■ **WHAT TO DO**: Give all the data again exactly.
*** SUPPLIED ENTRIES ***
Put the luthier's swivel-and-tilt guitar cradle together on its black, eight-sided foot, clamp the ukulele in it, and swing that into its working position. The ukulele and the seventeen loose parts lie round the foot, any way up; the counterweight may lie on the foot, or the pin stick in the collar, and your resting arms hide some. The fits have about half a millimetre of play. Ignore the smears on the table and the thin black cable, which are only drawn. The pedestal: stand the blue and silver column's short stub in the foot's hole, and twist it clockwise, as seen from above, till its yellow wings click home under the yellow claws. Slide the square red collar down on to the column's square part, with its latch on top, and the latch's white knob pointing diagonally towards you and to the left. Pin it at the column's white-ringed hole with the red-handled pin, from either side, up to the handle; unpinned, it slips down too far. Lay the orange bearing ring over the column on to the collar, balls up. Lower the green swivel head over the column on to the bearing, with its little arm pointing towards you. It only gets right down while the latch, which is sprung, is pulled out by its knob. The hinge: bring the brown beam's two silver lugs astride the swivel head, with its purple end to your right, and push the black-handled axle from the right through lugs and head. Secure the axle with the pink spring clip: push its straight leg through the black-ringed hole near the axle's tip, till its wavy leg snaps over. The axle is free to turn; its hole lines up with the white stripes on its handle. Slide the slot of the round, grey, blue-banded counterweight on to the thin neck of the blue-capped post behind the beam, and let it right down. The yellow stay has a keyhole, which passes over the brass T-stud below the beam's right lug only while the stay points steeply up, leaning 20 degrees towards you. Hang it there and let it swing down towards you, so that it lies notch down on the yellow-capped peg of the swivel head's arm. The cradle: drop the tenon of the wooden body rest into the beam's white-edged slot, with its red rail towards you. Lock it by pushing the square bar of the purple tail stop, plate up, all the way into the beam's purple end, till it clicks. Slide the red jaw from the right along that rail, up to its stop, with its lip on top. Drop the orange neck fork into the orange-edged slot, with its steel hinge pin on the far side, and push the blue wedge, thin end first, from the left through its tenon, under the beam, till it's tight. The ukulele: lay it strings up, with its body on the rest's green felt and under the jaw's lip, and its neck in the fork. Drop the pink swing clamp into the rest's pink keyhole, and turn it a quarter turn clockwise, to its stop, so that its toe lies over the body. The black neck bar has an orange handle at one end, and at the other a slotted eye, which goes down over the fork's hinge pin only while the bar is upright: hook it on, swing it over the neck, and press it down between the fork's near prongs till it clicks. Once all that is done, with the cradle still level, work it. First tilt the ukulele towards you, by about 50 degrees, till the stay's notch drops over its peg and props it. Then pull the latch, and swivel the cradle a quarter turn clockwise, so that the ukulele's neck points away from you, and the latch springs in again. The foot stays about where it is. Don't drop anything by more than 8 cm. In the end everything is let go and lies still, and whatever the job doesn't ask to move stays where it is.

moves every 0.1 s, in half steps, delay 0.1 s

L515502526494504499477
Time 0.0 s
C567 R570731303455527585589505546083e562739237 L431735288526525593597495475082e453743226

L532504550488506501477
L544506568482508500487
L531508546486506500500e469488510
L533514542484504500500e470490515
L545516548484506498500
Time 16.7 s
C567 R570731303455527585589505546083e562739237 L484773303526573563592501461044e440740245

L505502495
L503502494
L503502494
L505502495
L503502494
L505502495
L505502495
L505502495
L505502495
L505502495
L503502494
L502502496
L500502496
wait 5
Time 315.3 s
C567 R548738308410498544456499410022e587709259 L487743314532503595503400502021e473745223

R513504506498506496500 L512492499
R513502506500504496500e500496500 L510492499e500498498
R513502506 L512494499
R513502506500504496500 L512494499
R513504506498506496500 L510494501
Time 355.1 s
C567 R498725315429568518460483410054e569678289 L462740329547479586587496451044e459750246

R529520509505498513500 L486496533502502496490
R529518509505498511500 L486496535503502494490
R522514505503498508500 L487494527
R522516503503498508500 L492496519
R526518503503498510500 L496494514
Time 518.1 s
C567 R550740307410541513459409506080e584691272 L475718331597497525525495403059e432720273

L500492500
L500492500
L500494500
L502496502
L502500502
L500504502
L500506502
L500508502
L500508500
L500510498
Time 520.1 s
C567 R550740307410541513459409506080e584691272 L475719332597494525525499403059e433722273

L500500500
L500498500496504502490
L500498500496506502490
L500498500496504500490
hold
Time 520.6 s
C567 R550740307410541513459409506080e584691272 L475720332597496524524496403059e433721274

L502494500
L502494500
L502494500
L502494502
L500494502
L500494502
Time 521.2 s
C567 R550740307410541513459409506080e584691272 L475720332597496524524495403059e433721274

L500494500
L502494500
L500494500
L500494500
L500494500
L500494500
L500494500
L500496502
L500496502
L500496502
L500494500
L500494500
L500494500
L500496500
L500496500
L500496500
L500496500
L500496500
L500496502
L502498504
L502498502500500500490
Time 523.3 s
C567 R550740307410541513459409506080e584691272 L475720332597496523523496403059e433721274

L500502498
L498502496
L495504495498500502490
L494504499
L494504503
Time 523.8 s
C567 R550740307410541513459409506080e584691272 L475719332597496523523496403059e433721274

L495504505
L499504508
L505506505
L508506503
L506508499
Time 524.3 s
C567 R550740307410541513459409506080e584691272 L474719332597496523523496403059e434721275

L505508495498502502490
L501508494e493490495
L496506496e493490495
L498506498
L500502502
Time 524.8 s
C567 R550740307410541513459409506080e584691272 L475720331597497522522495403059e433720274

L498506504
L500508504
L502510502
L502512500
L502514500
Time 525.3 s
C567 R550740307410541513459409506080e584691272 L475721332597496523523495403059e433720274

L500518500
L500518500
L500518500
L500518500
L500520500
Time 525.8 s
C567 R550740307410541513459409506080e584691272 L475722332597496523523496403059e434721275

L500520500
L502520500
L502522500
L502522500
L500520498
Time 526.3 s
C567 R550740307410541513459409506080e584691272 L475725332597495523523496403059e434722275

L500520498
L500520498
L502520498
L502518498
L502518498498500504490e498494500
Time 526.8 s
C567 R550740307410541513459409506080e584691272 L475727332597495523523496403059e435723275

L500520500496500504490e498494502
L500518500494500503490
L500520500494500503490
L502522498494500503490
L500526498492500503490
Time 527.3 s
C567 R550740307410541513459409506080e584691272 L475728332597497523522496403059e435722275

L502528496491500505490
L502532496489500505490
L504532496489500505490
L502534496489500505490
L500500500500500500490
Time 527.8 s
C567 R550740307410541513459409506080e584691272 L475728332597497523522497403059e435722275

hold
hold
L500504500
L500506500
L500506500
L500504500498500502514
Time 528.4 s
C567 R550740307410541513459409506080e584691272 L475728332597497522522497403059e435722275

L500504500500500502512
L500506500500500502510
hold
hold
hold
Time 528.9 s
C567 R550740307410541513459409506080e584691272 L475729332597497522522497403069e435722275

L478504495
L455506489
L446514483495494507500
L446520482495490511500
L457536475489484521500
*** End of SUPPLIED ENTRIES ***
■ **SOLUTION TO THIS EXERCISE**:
Put the luthier's swivel-and-tilt guitar cradle together on its black, eight-sided foot, clamp the ukulele in it, and swing that into its working position. The ukulele and the seventeen loose parts lie round the foot, any way up; the counterweight may lie on the foot, or the pin stick in the collar, and your resting arms hide some. The fits have about half a millimetre of play. Ignore the smears on the table and the thin black cable, which are only drawn. The pedestal: stand the blue and silver column's short stub in the foot's hole, and twist it clockwise, as seen from above, till its yellow wings click home under the yellow claws. Slide the square red collar down on to the column's square part, with its latch on top, and the latch's white knob pointing diagonally towards you and to the left. Pin it at the column's white-ringed hole with the red-handled pin, from either side, up to the handle; unpinned, it slips down too far. Lay the orange bearing ring over the column on to the collar, balls up. Lower the green swivel head over the column on to the bearing, with its little arm pointing towards you. It only gets right down while the latch, which is sprung, is pulled out by its knob. The hinge: bring the brown beam's two silver lugs astride the swivel head, with its purple end to your right, and push the black-handled axle from the right through lugs and head. Secure the axle with the pink spring clip: push its straight leg through the black-ringed hole near the axle's tip, till its wavy leg snaps over. The axle is free to turn; its hole lines up with the white stripes on its handle. Slide the slot of the round, grey, blue-banded counterweight on to the thin neck of the blue-capped post behind the beam, and let it right down. The yellow stay has a keyhole, which passes over the brass T-stud below the beam's right lug only while the stay points steeply up, leaning 20 degrees towards you. Hang it there and let it swing down towards you, so that it lies notch down on the yellow-capped peg of the swivel head's arm. The cradle: drop the tenon of the wooden body rest into the beam's white-edged slot, with its red rail towards you. Lock it by pushing the square bar of the purple tail stop, plate up, all the way into the beam's purple end, till it clicks. Slide the red jaw from the right along that rail, up to its stop, with its lip on top. Drop the orange neck fork into the orange-edged slot, with its steel hinge pin on the far side, and push the blue wedge, thin end first, from the left through its tenon, under the beam, till it's tight. The ukulele: lay it strings up, with its body on the rest's green felt and under the jaw's lip, and its neck in the fork. Drop the pink swing clamp into the rest's pink keyhole, and turn it a quarter turn clockwise, to its stop, so that its toe lies over the body. The black neck bar has an orange handle at one end, and at the other a slotted eye, which goes down over the fork's hinge pin only while the bar is upright: hook it on, swing it over the neck, and press it down between the fork's near prongs till it clicks. Once all that is done, with the cradle still level, work it. First tilt the ukulele towards you, by about 50 degrees, till the stay's notch drops over its peg and props it. Then pull the latch, and swivel the cradle a quarter turn clockwise, so that the ukulele's neck points away from you, and the latch springs in again. The foot stays about where it is. Don't drop anything by more than 8 cm. In the end everything is let go and lies still, and whatever the job doesn't ask to move stays where it is.

moves every 0.1 s, in half steps, delay 0.1 s

L515502526494504499477
Time 0.0 s
C567 R570731303455527585589505546083e562739237 L431735288526525593597495475082e453743226

L532504550488506501477
L544506568482508500487
L531508546486506500500e469488510
L533514542484504500500e470490515
L545516548484506498500
Time 16.7 s
C567 R570731303455527585589505546083e562739237 L484773303526573563592501461044e440740245

L505502495
L503502494
L503502494
L505502495
L503502494
L505502495
L505502495
L505502495
L505502495
L505502495
L503502494
L502502496
L500502496
wait 5
Time 315.3 s
C567 R548738308410498544456499410022e587709259 L487743314532503595503400502021e473745223

R513504506498506496500 L512492499
R513502506500504496500e500496500 L510492499e500498498
R513502506 L512494499
R513502506500504496500 L512494499
R513504506498506496500 L510494501
Time 355.1 s
C567 R498725315429568518460483410054e569678289 L462740329547479586587496451044e459750246

R529520509505498513500 L486496533502502496490
R529518509505498511500 L486496535503502494490
R522514505503498508500 L487494527
R522516503503498508500 L492496519
R526518503503498510500 L496494514
Time 518.1 s
C567 R550740307410541513459409506080e584691272 L475718331597497525525495403059e432720273

L500492500
L500492500
L500494500
L502496502
L502500502
L500504502
L500506502
L500508502
L500508500
L500510498
Time 520.1 s
C567 R550740307410541513459409506080e584691272 L475719332597494525525499403059e433722273

L500500500
L500498500496504502490
L500498500496506502490
L500498500496504500490
hold
Time 520.6 s
C567 R550740307410541513459409506080e584691272 L475720332597496524524496403059e433721274

L502494500
L502494500
L502494500
L502494502
L500494502
L500494502
Time 521.2 s
C567 R550740307410541513459409506080e584691272 L475720332597496524524495403059e433721274

L500494500
L502494500
L500494500
L500494500
L500494500
L500494500
L500494500
L500496502
L500496502
L500496502
L500494500
L500494500
L500494500
L500496500
L500496500
L500496500
L500496500
L500496500
L500496502
L502498504
L502498502500500500490
Time 523.3 s
C567 R550740307410541513459409506080e584691272 L475720332597496523523496403059e433721274

L500502498
L498502496
L495504495498500502490
L494504499
L494504503
Time 523.8 s
C567 R550740307410541513459409506080e584691272 L475719332597496523523496403059e433721274

L495504505
L499504508
L505506505
L508506503
L506508499
Time 524.3 s
C567 R550740307410541513459409506080e584691272 L474719332597496523523496403059e434721275

L505508495498502502490
L501508494e493490495
L496506496e493490495
L498506498
L500502502
Time 524.8 s
C567 R550740307410541513459409506080e584691272 L475720331597497522522495403059e433720274

L498506504
L500508504
L502510502
L502512500
L502514500
Time 525.3 s
C567 R550740307410541513459409506080e584691272 L475721332597496523523495403059e433720274

L500518500
L500518500
L500518500
L500518500
L500520500
Time 525.8 s
C567 R550740307410541513459409506080e584691272 L475722332597496523523496403059e434721275

L500520500
L502520500
L502522500
L502522500
L500520498
Time 526.3 s
C567 R550740307410541513459409506080e584691272 L475725332597495523523496403059e434722275

L500520498
L500520498
L502520498
L502518498
L502518498498500504490e498494500
Time 526.8 s
C567 R550740307410541513459409506080e584691272 L475727332597495523523496403059e435723275

L500520500496500504490e498494502
L500518500494500503490
L500520500494500503490
L502522498494500503490
L500526498492500503490
Time 527.3 s
C567 R550740307410541513459409506080e584691272 L475728332597497523522496403059e435722275

L502528496491500505490
L502532496489500505490
L504532496489500505490
L502534496489500505490
L500500500500500500490
Time 527.8 s
C567 R550740307410541513459409506080e584691272 L475728332597497523522497403059e435722275

hold
hold
L500504500
L500506500
L500506500
L500504500498500502514
Time 528.4 s
C567 R550740307410541513459409506080e584691272 L475728332597497522522497403059e435722275

L500504500500500502512
L500506500500500502510
hold
hold
hold
Time 528.9 s
C567 R550740307410541513459409506080e584691272 L475729332597497522522497403069e435722275

L478504495
L455506489
L446514483495494507500
L446520482495490511500
L457536475489484521500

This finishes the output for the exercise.